Pr. Carlos Borges(CABB)

quarta-feira, 7 de janeiro de 2015

PRESERVANDO A DOUTRINA-MISSÃO CONSERVADORA DA IGREJA -PARTE -VI

- A Igreja, portanto, tem de suportar o peso da Palavra de Deus e sofrer a inimizade do mundo e viver em constante luta com os valores, crenças e princípios mundanos. A coluna da verdade suporta a doutrina, agüenta o peso da Palavra de Deus e nada tem com o mundo ou com o pecado. Quem procura contemporizar com o pecado, quem procura conviver com o mundanismo e apresenta tolerância com a concupiscência, já não é mais coluna, pois a coluna tem de suportar a verdade e não a mentira.

- Prega-se, hoje em dia, um Evangelho de facilidades, de prosperidade, de leveza, de “sombra e água fresca”. Este, porém, não é o genuíno e autêntico Evangelho. O Evangelho pregado por Cristo exige de nós que tomemos a cruz e que estejamos em constante batalha contra as portas do inferno (Mt.16:18; Ef.6:12). Ser coluna é suportar a Verdade, é suportar a sã doutrina, não o pecado. Não podemos aceitar as astutas ciladas do diabo, que procura estabelecer “tréguas” e “cessar-fogo” com os crentes, engodando-os, pois não é possível haver comunhão entre a luz e as trevas.

- Os que não suportam mais a sã doutrina, como já se disse supra, acabam amontoando para si doutores conforme as suas próprias concupiscências, acabam negando o Senhor que os resgatou, trazendo sobre si mesmo repentina destruição (II Pe.2:1). Deixam de adorar a Deus e preferem desfrutar da glória efêmera dos reinos deste mundo, adorando ao diabo, o deus deste século, ainda que indiretamente (Mt.4:8,9). São as astutas ciladas do adversário que, infelizmente, têm seduzido a muitos.

- Uma das grandes armadilhas lançadas pelo adversário para fazer com que muitos deixem de suportar a Verdade são as riquezas desta vida. Quem ama as riquezas (denominadas nas Escrituras de “Mamom”), jamais amará ao Senhor (Mt.6:24) e, por isso, muitos, querendo ser ricos, caem em tentação, em laço e em muitas concupiscências nocivas e loucas (I Tm.6:9).

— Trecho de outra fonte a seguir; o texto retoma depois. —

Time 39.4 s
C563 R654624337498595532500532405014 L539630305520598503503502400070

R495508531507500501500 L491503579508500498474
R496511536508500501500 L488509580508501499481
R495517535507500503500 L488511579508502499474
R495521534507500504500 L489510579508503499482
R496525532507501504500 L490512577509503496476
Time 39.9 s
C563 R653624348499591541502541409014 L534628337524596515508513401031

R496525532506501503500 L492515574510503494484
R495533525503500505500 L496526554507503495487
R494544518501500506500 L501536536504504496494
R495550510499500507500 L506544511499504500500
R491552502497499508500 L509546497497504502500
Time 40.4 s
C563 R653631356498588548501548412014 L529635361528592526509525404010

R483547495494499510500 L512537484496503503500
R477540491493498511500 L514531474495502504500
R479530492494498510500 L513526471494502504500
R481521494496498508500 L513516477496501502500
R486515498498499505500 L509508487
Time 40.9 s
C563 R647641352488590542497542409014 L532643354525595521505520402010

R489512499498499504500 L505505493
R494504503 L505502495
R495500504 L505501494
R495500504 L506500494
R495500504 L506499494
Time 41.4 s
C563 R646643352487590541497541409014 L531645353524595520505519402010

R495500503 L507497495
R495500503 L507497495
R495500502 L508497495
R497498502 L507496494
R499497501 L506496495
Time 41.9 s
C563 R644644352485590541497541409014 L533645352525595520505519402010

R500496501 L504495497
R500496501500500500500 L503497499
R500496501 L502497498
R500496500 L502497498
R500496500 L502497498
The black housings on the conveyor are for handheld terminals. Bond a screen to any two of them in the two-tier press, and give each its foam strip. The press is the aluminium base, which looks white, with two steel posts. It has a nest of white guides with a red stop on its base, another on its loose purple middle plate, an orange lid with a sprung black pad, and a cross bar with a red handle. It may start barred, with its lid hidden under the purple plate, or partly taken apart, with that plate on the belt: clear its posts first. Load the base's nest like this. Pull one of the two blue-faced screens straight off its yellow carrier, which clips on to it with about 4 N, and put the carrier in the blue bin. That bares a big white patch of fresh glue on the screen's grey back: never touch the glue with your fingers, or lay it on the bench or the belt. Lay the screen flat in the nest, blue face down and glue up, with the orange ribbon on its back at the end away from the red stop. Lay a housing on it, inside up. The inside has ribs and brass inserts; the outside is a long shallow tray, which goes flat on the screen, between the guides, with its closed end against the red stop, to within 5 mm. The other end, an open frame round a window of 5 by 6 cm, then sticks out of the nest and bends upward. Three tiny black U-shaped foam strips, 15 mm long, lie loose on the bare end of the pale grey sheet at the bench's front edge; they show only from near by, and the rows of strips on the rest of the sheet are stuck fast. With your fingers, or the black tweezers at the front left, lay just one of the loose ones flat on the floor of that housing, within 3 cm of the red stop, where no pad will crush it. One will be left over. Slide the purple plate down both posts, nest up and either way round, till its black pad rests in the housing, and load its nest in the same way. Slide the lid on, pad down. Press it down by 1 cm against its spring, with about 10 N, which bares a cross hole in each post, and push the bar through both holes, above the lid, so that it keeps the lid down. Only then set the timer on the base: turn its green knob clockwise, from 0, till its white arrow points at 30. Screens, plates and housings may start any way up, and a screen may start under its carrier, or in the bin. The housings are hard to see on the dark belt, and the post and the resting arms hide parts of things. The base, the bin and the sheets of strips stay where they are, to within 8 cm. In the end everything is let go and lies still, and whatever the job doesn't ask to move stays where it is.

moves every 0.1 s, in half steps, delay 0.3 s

Não suportam, assim, a doutrina, pois não amam mais a Deus e, por isso, passam a amar as riquezas desta vida, a amar o dinheiro. Seu fim, infelizmente, será a perdição eterna, pois se desviam da fé (I Tm.6:10), ficando do lado de fora da Jerusalém celestial, já que todo avarento é idólatra (Cl.3:5; Ap.21:8; 22:15).

- Aqueles, porém, que suportarem a Verdade, que agüentarem as dificuldades da vida, mesmo as de ordem econômico-financeira, estes serão vencedores e estarão com o Senhor para todo o sempre, pois devemos ajuntar o nosso tesouro no céu (Mt.6:20,21).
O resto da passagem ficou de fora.